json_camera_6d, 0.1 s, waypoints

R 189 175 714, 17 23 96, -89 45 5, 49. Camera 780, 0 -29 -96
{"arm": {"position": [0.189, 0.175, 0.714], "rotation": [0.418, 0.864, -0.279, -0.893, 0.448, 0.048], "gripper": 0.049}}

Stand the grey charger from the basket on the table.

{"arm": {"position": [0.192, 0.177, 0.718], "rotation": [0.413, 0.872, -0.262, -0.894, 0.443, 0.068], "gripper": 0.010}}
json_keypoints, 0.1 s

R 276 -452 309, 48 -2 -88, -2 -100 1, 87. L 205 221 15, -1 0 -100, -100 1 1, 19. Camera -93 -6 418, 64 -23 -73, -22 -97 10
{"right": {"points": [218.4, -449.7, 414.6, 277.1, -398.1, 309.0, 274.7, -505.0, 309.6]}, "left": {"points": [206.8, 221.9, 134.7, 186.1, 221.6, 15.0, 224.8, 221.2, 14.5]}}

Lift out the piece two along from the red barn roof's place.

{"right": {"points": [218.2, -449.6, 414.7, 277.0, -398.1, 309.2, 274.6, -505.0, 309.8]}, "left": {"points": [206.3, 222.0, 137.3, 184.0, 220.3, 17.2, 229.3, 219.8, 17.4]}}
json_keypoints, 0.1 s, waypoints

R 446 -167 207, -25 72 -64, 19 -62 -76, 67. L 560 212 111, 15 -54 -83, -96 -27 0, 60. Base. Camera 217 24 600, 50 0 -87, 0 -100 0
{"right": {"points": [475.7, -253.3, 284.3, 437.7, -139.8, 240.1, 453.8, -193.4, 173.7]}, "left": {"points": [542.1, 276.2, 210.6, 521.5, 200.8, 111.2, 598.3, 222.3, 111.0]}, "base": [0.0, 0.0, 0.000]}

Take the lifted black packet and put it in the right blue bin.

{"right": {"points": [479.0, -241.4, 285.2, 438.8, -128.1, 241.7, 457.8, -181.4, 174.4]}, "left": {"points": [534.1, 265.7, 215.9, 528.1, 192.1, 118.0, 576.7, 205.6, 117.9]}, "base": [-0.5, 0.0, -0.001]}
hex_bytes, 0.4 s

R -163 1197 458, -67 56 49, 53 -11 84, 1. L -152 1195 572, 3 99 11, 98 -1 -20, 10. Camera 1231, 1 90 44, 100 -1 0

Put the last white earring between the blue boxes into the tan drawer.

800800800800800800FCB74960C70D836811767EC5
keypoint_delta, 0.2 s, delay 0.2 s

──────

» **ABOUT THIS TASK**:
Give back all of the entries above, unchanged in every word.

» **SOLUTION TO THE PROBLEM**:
json_camera_6d, 0.1 s, waypoints

R 189 175 714, 17 23 96, -89 45 5, 49. Camera 780, 0 -29 -96
{"arm": {"position": [0.189, 0.175, 0.714], "rotation": [0.418, 0.864, -0.279, -0.893, 0.448, 0.048], "gripper": 0.049}}

Stand the grey charger from the basket on the table.

{"arm": {"position": [0.192, 0.177, 0.718], "rotation": [0.413, 0.872, -0.262, -0.894, 0.443, 0.068], "gripper": 0.010}}
json_keypoints, 0.1 s

R 276 -452 309, 48 -2 -88, -2 -100 1, 87. L 205 221 15, -1 0 -100, -100 1 1, 19. Camera -93 -6 418, 64 -23 -73, -22 -97 10
{"right": {"points": [218.4, -449.7, 414.6, 277.1, -398.1, 309.0, 274.7, -505.0, 309.6]}, "left": {"points": [206.8, 221.9, 134.7, 186.1, 221.6, 15.0, 224.8, 221.2, 14.5]}}

Lift out the piece two along from the red barn roof's place.

{"right": {"points": [218.2, -449.6, 414.7, 277.0, -398.1, 309.2, 274.6, -505.0, 309.8]}, "left": {"points": [206.3, 222.0, 137.3, 184.0, 220.3, 17.2, 229.3, 219.8, 17.4]}}
json_keypoints, 0.1 s, waypoints

R 446 -167 207, -25 72 -64, 19 -62 -76, 67. L 560 212 111, 15 -54 -83, -96 -27 0, 60. Base. Camera 217 24 600, 50 0 -87, 0 -100 0
{"right": {"points": [475.7, -253.3, 284.3, 437.7, -139.8, 240.1, 453.8, -193.4, 173.7]}, "left": {"points": [542.1, 276.2, 210.6, 521.5, 200.8, 111.2, 598.3, 222.3, 111.0]}, "base": [0.0, 0.0, 0.000]}

Take the lifted black packet and put it in the right blue bin.

{"right": {"points": [479.0, -241.4, 285.2, 438.8, -128.1, 241.7, 457.8, -181.4, 174.4]}, "left": {"points": [534.1, 265.7, 215.9, 528.1, 192.1, 118.0, 576.7, 205.6, 117.9]}, "base": [-0.5, 0.0, -0.001]}
hex_bytes, 0.4 s

R -163 1197 458, -67 56 49, 53 -11 84, 1. L -152 1195 572, 3 99 11, 98 -1 -20, 10. Camera 1231, 1 90 44, 100 -1 0

Put the last white earring between the blue boxes into the tan drawer.

800800800800800800FCB74960C70D836811767EC5
keypoint_delta, 0.2 s, delay 0.2 s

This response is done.